Die Plattenbau-Rayone der Wiener 1960er-Jahre sind nicht der Ort, an dem man prioritär nach schützenswerten Baudenkmälern sucht. Bei allem Respekt für die Anlagen, die ihr den Tagen ihrer Errichtung geschuldetes Grundprinzip – maximal viel Wohnraum zu minimalen Kosten in kürzest möglicher Zeit – mit der Würde der Ehrlichkeit nach außen tragen: Perlen einer verfeinerten Baukunst wird man darunter nicht finden können. Und selbst dass wir heute, unter sehr viel komfortableren Umständen, noch immer nicht imstande sind, mit unseren Neubauten jene vielfach verachteten Quartiere in Sachen Wohnqualität verlässlich zu übertreffen, macht aus einem Plattenbau kein Schloss Schönbrunn.

. . . mit Kirche . . .wf

Andererseits, so medioker kann ein Umfeld gar nicht sein, dass sich nicht doch darin Bemerkenswertes begeben könnte. Nehmen wir den Rudolf-Köppl-Hof, Wien Donaustadt: 1314 Wohneinheiten, aufgeteilt auf 23 Blöcke, zwischen Saikogasse und Anton-Sattler-Gasse Mitte der 1960er routiniert auf den Kagraner Acker gestellt.
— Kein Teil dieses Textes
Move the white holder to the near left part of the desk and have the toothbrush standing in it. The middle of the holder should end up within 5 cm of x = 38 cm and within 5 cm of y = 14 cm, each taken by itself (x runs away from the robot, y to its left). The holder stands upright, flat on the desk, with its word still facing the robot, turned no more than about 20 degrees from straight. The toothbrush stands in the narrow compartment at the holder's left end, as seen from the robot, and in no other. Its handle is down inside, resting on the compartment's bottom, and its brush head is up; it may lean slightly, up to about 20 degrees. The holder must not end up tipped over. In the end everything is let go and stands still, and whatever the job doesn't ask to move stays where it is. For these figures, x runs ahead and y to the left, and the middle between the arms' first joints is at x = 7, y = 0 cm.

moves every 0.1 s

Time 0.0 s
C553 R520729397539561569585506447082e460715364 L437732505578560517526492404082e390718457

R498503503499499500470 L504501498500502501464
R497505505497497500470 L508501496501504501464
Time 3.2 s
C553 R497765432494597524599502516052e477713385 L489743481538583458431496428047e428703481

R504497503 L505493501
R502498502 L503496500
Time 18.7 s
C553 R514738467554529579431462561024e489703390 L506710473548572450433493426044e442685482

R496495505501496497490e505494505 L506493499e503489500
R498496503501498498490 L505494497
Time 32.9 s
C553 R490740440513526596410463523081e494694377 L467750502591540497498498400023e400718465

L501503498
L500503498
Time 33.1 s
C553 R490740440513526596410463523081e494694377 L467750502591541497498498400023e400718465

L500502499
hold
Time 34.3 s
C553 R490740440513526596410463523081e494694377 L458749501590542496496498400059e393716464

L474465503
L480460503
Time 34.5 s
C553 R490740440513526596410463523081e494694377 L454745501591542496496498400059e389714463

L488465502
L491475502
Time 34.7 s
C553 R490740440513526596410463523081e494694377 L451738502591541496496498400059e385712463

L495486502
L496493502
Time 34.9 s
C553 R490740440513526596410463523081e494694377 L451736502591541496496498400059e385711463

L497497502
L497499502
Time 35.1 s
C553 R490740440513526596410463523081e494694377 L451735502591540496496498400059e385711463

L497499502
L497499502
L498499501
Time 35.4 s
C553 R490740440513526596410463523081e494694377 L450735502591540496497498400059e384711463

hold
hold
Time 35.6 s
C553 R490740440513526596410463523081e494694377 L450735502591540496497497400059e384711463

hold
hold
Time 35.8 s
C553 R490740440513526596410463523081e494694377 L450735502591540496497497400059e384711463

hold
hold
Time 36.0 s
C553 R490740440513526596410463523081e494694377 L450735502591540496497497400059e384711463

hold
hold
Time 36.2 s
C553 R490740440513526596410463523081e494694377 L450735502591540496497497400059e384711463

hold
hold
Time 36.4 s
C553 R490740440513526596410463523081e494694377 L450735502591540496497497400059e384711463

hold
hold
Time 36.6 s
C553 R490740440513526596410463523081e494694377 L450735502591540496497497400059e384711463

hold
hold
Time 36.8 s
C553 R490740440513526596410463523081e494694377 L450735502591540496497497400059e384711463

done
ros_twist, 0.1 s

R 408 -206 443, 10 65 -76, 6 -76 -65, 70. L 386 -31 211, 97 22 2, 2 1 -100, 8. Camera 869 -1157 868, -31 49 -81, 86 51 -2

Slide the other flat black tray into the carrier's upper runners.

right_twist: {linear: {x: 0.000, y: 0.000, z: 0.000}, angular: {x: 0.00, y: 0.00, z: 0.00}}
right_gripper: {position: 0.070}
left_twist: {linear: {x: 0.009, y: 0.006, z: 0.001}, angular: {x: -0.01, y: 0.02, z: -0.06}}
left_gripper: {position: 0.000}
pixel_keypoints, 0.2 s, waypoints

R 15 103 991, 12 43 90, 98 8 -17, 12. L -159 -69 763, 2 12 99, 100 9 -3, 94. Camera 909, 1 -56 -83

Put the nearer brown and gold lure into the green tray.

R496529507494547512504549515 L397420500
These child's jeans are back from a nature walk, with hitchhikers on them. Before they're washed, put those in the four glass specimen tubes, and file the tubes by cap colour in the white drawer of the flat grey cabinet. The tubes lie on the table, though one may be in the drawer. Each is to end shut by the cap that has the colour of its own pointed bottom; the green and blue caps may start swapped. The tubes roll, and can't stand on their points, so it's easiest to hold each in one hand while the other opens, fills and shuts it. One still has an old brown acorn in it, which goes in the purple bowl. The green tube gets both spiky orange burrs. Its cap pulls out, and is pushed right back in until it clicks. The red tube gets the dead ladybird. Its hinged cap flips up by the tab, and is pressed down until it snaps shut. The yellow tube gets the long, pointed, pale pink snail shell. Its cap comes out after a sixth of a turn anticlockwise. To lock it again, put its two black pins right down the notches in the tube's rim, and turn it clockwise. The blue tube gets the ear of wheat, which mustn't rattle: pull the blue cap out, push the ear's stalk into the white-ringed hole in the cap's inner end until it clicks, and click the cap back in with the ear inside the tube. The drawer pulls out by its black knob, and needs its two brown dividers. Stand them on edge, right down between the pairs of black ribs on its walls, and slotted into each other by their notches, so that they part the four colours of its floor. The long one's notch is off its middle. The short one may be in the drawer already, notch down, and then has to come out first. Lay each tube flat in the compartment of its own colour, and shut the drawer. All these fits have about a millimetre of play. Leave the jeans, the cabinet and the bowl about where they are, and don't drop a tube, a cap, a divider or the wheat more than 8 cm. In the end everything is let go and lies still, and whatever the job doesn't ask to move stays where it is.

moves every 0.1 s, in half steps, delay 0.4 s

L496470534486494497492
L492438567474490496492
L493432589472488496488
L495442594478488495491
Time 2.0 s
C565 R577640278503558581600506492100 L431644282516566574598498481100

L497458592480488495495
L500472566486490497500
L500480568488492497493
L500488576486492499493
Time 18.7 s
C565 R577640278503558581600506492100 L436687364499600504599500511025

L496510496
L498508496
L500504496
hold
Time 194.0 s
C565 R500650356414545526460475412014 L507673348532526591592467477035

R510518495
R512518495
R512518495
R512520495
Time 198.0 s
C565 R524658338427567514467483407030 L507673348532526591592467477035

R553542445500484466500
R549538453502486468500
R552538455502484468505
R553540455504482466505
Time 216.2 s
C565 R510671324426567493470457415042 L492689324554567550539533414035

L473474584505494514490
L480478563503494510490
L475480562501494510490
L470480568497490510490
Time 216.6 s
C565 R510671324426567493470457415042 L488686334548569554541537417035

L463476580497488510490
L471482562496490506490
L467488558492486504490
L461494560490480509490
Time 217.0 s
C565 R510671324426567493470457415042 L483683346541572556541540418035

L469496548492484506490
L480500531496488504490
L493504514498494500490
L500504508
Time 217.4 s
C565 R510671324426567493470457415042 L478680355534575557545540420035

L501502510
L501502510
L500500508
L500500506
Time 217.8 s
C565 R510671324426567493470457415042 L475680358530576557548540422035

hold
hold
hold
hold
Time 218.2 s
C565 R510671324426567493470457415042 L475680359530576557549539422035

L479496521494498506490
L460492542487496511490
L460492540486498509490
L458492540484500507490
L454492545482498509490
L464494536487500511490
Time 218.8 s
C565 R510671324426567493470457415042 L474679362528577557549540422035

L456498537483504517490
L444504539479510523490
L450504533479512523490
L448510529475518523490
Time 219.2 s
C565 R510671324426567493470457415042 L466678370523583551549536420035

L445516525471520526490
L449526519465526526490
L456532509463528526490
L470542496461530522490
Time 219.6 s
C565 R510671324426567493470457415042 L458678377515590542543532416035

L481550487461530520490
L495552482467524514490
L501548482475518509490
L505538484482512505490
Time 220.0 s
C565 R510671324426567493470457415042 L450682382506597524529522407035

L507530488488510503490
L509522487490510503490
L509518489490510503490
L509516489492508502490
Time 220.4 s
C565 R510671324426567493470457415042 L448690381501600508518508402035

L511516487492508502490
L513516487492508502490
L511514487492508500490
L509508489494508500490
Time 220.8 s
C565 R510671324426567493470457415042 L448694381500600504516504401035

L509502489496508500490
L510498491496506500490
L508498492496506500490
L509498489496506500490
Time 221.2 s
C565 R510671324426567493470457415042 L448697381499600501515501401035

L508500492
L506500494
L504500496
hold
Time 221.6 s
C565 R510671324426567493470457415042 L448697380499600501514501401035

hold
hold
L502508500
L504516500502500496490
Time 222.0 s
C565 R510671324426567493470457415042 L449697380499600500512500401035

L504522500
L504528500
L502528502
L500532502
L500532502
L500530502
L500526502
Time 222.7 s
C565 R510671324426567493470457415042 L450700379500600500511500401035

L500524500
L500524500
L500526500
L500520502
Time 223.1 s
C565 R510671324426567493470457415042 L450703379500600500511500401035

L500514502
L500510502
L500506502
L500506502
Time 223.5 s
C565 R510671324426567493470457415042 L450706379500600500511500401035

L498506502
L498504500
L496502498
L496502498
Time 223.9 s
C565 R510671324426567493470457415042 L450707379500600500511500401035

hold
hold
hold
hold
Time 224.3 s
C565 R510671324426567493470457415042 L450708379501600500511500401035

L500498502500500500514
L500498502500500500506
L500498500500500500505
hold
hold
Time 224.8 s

Für sich genommen nichts Auffälliges. Mittendrin freilich öffnet sich der Blick in eine ganz andere Architekturwelt: die des Karl Schwanzer (1918–1975). Anfang der 1970er hat Schwanzer ein Pfarrzentrum samt angeschlossener Kirche für diesen Gemeindebau geplant, lässt die unterschiedlichen Funktionen, aufgeteilt auf vier verschränkte, kreisförmige Baueinheiten, innig umschlungen miteinander tanzen: ein – mittlerweile denkmalgeschütztes – Vorzeigewerk seiner Zeit.